Logstash配置文件有如下三部分组成,其中input、output部分是必须配置,filter部分是可选配置,而filter就是过滤器插件,在这部分实现各种日志过滤功能。
2 配置文件
input {
#输入插件
}
filter {
#过滤匹配插件
}
output {
#输出插件
}
3 启动操作
logstash.bat -e 'input{stdin{}} output{stdout{}}'
为了好维护,将配置写入文件,启动
logstash.bat -f ../config/test1.conf
20.2 输入插件(input)
https://www.elastic.co/guide/en/logstash/current/input-plugins.html
1、标准输入(Stdin)
input{
stdin{
}
}
output {
stdout{
codec=>rubydebug
}
}
2、读取文件(File)
logstash使用一个名为filewatch的ruby gem库来监听文件变化,并通过一个叫.sincedb的数据库文件来记录被监听的日志文件的读取进度(时间戳),这个sincedb数据文件的默认路径在 <path.data>/plugins/inputs/file下面,文件名类似于.sincedb_123456,而<path.data>表示logstash插件存储目录,默认是LOGSTASH_HOME/data。
input {
file {
path => ["/var/*/*"]
start_position => "beginning"
}
}
output {
stdout{
codec=>rubydebug
}
}
默认情况下,logstash会从文件的结束位置开始读取数据,也就是说logstash进程会以类似tail -f命令的形式逐行获取数据。
3、读取TCP网络数据
input {
tcp {
port => "1234"
}
}
filter {
grok {
match => { "message" => "%{SYSLOGLINE}" }
}
}
output {
stdout{
codec=>rubydebug
}
}
20.3 过滤器插件(Filter)
https://www.elastic.co/guide/en/logstash/current/filter-plugins.html
20.3.1 Grok 正则捕获
grok是一个十分强大的logstash filter插件,他可以通过正则解析任意文本,将非结构化日志数据弄成结构化和方便查询的结构。
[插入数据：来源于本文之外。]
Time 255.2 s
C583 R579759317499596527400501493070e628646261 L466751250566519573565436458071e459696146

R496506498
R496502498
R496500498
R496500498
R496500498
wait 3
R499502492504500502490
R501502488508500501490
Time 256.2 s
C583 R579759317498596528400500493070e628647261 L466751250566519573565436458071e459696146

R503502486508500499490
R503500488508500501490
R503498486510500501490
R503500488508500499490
他是目前logstash中解析非结构化日志数据最好的方式。
Grok 的语法规则是:
%{语法: 语义}
例如输入的内容为:
172.16.213.132 [07/Feb/2019:16:24:19 +0800] "GET / HTTP/1.1" 403 5039
%{IP:clientip}匹配模式将获得的结果为:clientip: 172.16.213.132
%{HTTPDATE:timestamp}匹配模式将获得的结果为:timestamp: 07/Feb/2018:16:24:19 +0800
而%{QS:referrer}匹配模式将获得的结果为:referrer: “GET / HTTP/1.1”
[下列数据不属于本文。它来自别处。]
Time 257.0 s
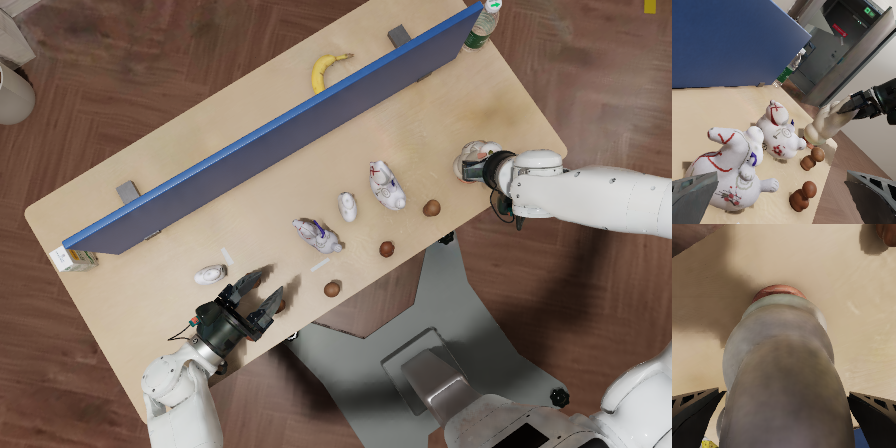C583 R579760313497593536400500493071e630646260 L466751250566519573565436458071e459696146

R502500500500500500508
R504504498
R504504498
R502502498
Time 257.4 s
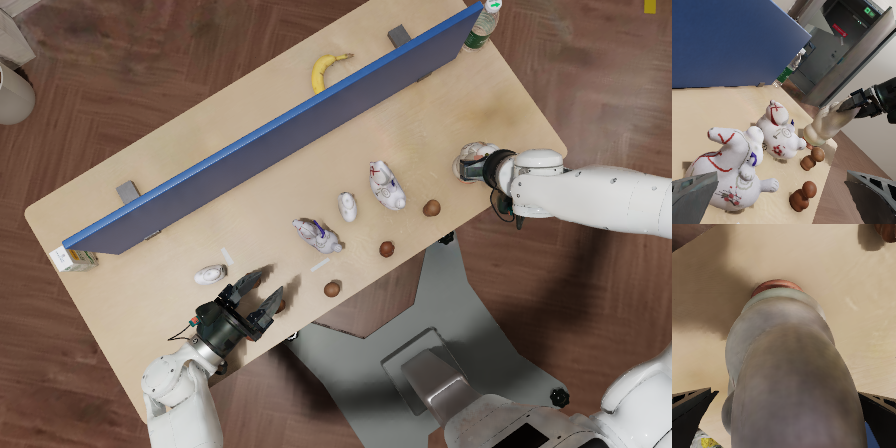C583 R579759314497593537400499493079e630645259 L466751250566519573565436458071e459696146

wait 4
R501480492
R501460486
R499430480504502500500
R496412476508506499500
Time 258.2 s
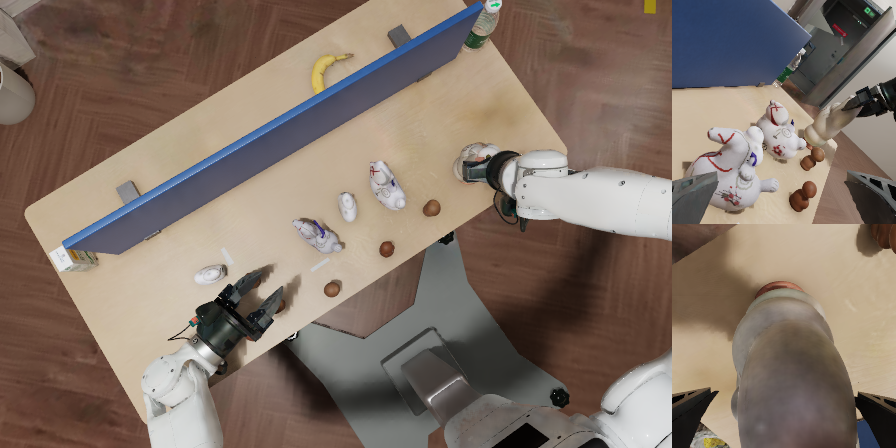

下面是一个组合匹配模式,它可以获取上面输入的所有内容:
%{IP:clientip}\ \[%{HTTPDATE:timestamp}\]\ %{QS:referrer}\ %{NUMBER:response}\ %{NUMBER:bytes}
通过上面这个组合匹配模式,我们将输入的内容分成了五个部分,即五个字段,将输入内容分割为不同的数据字段,这对于日后解析和查询日志数据非常有用,这正是使用grok的目的。
例子:
input{
stdin{}
}
filter{
grok{
match => ["message","%{IP:clientip}\ \[%{HTTPDATE:timestamp}\]\ %{QS:referrer}\ %{NUMBER:response}\ %{NUMBER:bytes}"]
}
}
output{
stdout{
codec => "rubydebug"
}
}
输入内容:
172.16.213.132 [07/Feb/2019:16:24:19 +0800] "GET / HTTP/1.1" 403 5039
20.3.2 时间处理(Date)
date插件是对于排序事件和回填旧数据尤其重要,它可以用来转换日志记录中的时间字段,变成LogStash::Timestamp对象,然后转存到@timestamp字段里,这在之前已经做过简单的介绍。
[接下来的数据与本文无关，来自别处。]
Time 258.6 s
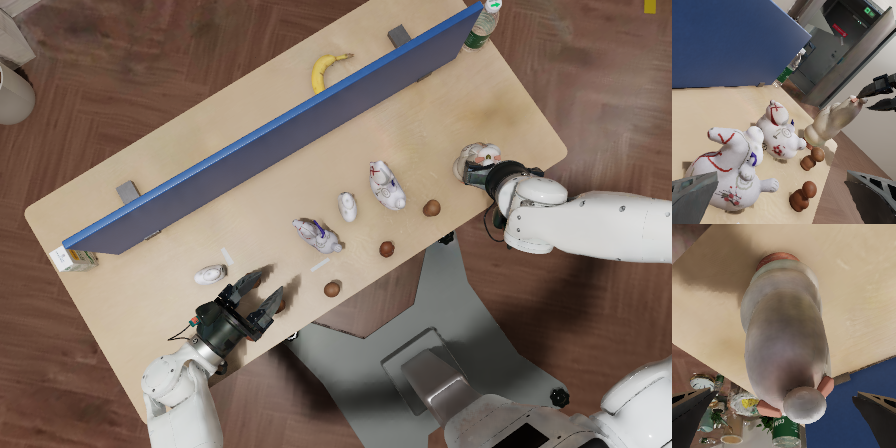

下面是date插件的一个配置示例(这里仅仅列出filter部分):
filter {
grok {
match => ["message", "%{HTTPDATE:timestamp}"]
}
date {
match => ["timestamp", "dd/MMM/yyyy:HH:mm:ss Z"]
}
}
20.3.3 数据修改(Mutate)
(1)正则表达式替换匹配字段
gsub可以通过正则表达式替换字段中匹配到的值,只对字符串字段有效,下面是一个关于mutate插件中gsub的示例(仅列出filter部分):
filter {
mutate {
gsub => ["filed_name_1", "/" , "_"]
}
}
这个示例表示将filed_name_1字段中所有"/“字符替换为”_"。
(2)分隔符分割字符串为数组
split可以通过指定的分隔符分割字段中的字符串为数组,下面是一个关于mutate插件中split的示例(仅列出filter部分):
filter {
mutate {
split => ["filed_name_2", "|"]
}
}
这个示例表示将filed_name_2字段以"|"为区间分隔为数组。
(3)重命名字段
rename可以实现重命名某个字段的功能,下面是一个关于mutate插件中rename的示例(仅列出filter部分):
filter {
mutate {
rename => { "old_field" => "new_field" }
}
}
这个示例表示将字段old_field重命名为new_field。
(4)删除字段
remove_field可以实现删除某个字段的功能,下面是一个关于mutate插件中remove_field的示例(仅列出filter部分):
filter {
mutate {
remove_field => ["timestamp"]
}
}
这个示例表示将字段timestamp删除。
(5)GeoIP地址查询归类
filter {
geoip {
source => "ip_field"
}
}
综合例子:
input {
stdin {}
}
filter {
grok {
match => { "message" => "%{IP:clientip}\ \[%{HTTPDATE:timestamp}\]\ %{QS:referrer}\ %{NUMBER:response}\ %{NUMBER:bytes}" }
remove_field => [ "message" ]
}
date {
match => ["timestamp", "dd/MMM/yyyy:HH:mm:ss Z"]
}
mutate {
convert => [ "response","float" ]
rename => { "response" => "response_new" }
gsub => ["referrer","\"",""]
split => ["clientip", "."]
}
}
output {
stdout {
codec => "rubydebug"
}
}
20.4 输出插件(output)
https://www.elastic.co/guide/en/logstash/current/output-plugins.html
output是Logstash的最后阶段,一个事件可以经过多个输出,而一旦所有输出处理完成,整个事件就执行完成。 一些常用的输出包括:
- file: 表示将日志数据写入磁盘上的文件。
- elasticsearch:表示将日志数据发送给Elasticsearch。Elasticsearch可以高效方便和易于查询的保存数据。
1、输出到标准输出(stdout)
output {
stdout {
codec => rubydebug
}
}
2、保存为文件(file)
output {
file {
path => "/data/log/%{+yyyy-MM-dd}/%{host}_%{+HH}.log"
}
}
3、输出到elasticsearch
output {
elasticsearch {
host => ["192.168.1.1:9200","172.16.213.77:9200"]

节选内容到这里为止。